When they understand and receive the proper scriptural view of Jesus Christ, God come in the flesh, everything else falls in place and the light of truth is turned on whether cultist, Catholic, Family International, JW, Mormon, etc...

That is why when I have opportunity with the deceived, I concentrate on the person of Christ and not what we call them or they call themselves or which antichrist (there many antichrists; whereby we know that it is the last time) they follow.


HankD

BigBossman
09-03-2009, 08:21 AM
I remember one time when I was about 14 years old, I attended a worship service with a group of non-denominational believers. The pastor/preacher/leader (whatever you would call him) would strum this electronic harp & the people would act like they were in some kind of a trance. This would be done throughout the entire service.

I thought that was some creepy stuff. Needless to say, I never went back there. I would consider them a cult of some kind, but definitely not an "occult".

It was located in an office building & only was around there for about three months.

The truth is not all cults are bad, but I will say there are some weird ones out there. Some people easily confuse cults with occults.

webdog
09-03-2009, 09:17 AM
Apparently if you raise your kids to be family oriented.
...or refuse to attend a local church while following Bill Gothard.

Revmitchell
09-03-2009, 11:15 AM
...or refuse to attend a local church while following Bill Gothard.

Two separate issues the second being of no consequence outside of your subjective standard. Even adding them together, which is incorrect, does not equal a cult.

kyredneck
09-03-2009, 11:24 AM
....your criteia for judging a religion as a "cult" ?

Is this too simplistic to go by these days?:

Hereby know ye the Spirit of God: every spirit that confesseth that Jesus Christ is come in the flesh is of God: and every spirit that confesseth not Jesus is not of God...... 1 Jn 4:2,3

webdog
09-03-2009, 11:33 AM
Two separate issues the second being of no consequence outside of your subjective standard. Even adding them together, which is incorrect, does not equal a cult....according to your subjective standard. I see them as quite intertwined.

Revmitchell
09-03-2009, 11:36 AM
...according to your subjective standard. I see them as quite intertwined.

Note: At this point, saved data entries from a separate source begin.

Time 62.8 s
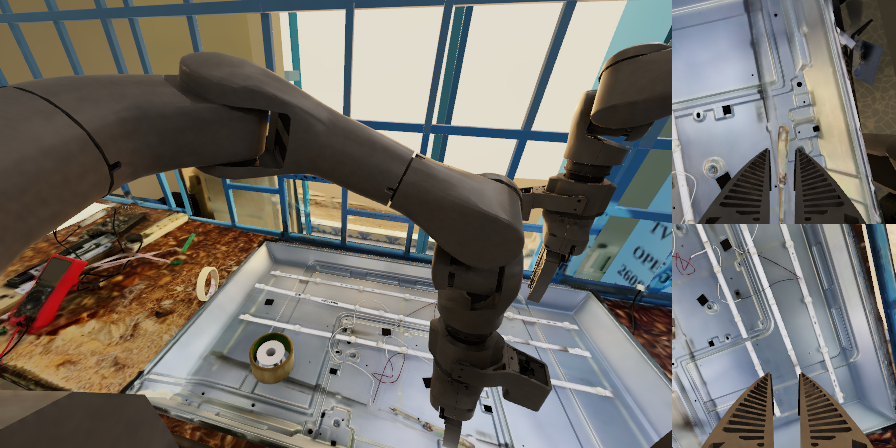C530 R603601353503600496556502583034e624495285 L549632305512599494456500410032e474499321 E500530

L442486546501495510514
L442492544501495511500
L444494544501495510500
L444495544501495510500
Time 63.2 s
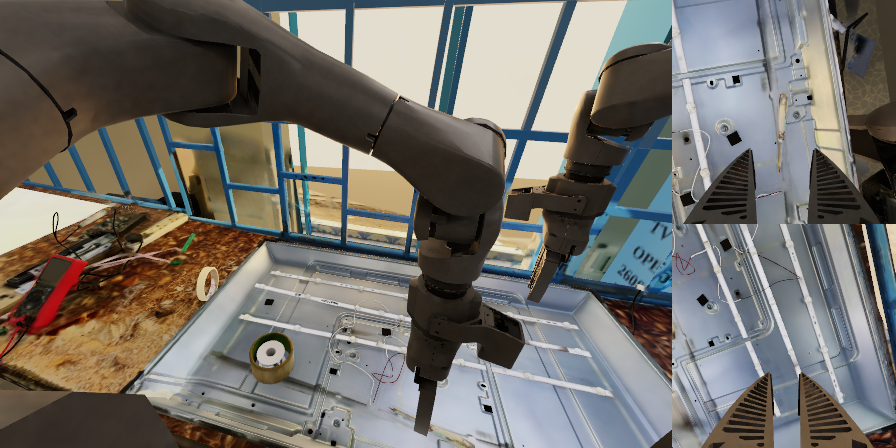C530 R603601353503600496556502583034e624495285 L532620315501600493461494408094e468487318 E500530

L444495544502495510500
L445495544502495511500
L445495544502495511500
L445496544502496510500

You need them intertwined.

webdog
09-03-2009, 11:37 AM
You need them intertwined.:rolleyes: More "subjective standard" on your part...

Revmitchell
09-03-2009, 11:38 AM
:rolleyes: More "subjective standard" on your part...

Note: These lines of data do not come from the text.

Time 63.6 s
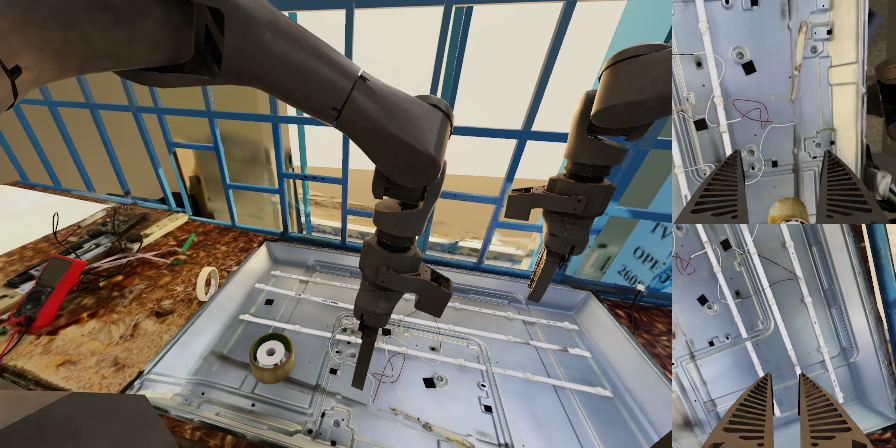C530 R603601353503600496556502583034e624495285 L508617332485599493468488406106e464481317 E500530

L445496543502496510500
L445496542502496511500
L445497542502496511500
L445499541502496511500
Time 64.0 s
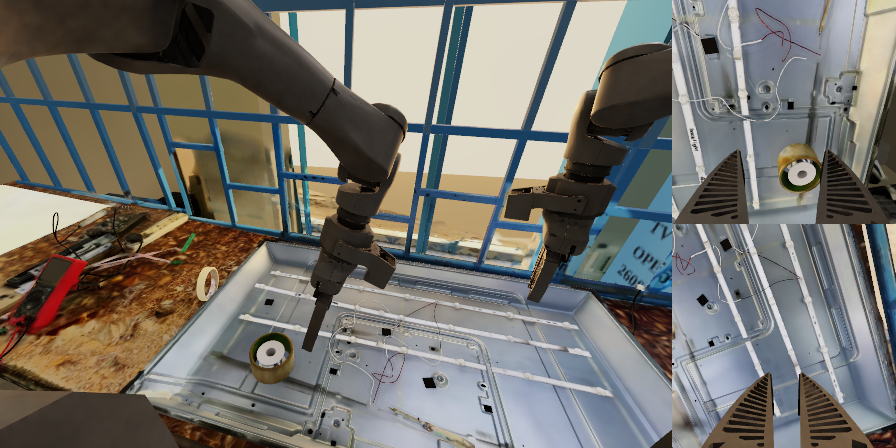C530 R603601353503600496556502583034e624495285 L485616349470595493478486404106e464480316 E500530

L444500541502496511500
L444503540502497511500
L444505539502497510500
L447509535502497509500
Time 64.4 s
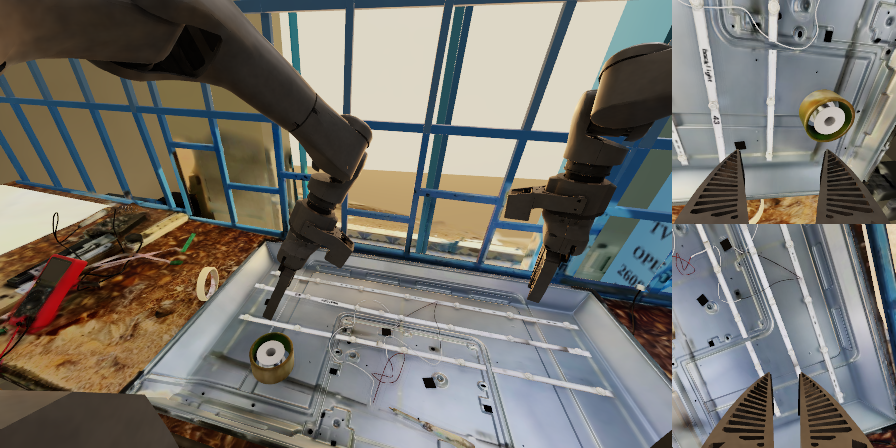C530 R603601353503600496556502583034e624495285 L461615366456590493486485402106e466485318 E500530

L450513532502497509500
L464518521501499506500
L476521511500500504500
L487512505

So you have no real standard?

webdog
09-03-2009, 11:40 AM
So you have no real standard?Yes, and it's not you.

Thinkingstuff
09-03-2009, 11:59 AM
I have a real standard. Any one who doesn't agree with me is a cult. Very simple and straight forward. Though there is no dictionary that holds this point of view so by my definition all dictionaries are products of a cult. :laugh:

Marcia
09-03-2009, 02:19 PM
Is this too simplistic to go by these days?:

Hereby know ye the Spirit of God: every spirit that confesseth that Jesus Christ is come in the flesh is of God: and every spirit that confesseth not Jesus is not of God...... 1 Jn 4:2,3

This is only good in context of gnosticism. At the time, the "Christian Gnostics" denied that Jesus had a human body because they believed the body (and the material world) to be evil. John was writing against the Gnostic teachings partially in 1 John and so he had this statement.

This statement is not a test for many other heresies.

Marcia
09-03-2009, 02:21 PM
Cult is a perfectly good word if used correctly. It describes many groups that are dangerous (such as Jim Jones, Koresh, Heaven's Gate, Church of Scientology, and others) and is useful when identifying groups that claim to be Christian but are not, such as the JWs, LDS, Oneness, etc. I do not use this term when talking to cultists but it is a good and useful term when educating believers on these groups. Just because a term is misused does not mean we can't use it.

Most people don't see a use for the term until someone in their family or church as joined a cult.

HankD
09-03-2009, 04:09 PM
This is only good in context of gnosticism. At the time, the "Christian Gnostics" denied that Jesus had a human body because they believed the body (and the material world) to be evil. John was writing against the Gnostic teachings partially in 1 John and so he had this statement.

This statement is not a test for many other heresies.

Actually the word here for flesh is sarx which in koine means mortal flesh(subject to death) energized by blood.

The koine word for body is soma.

So, IMO this passage has a much wider scope than the error of "Gnosticism" which is not mentioned in the text of this passage.

Anyone who denys either the true deity or the true humanity of Christ comes under the condemnation of this passage.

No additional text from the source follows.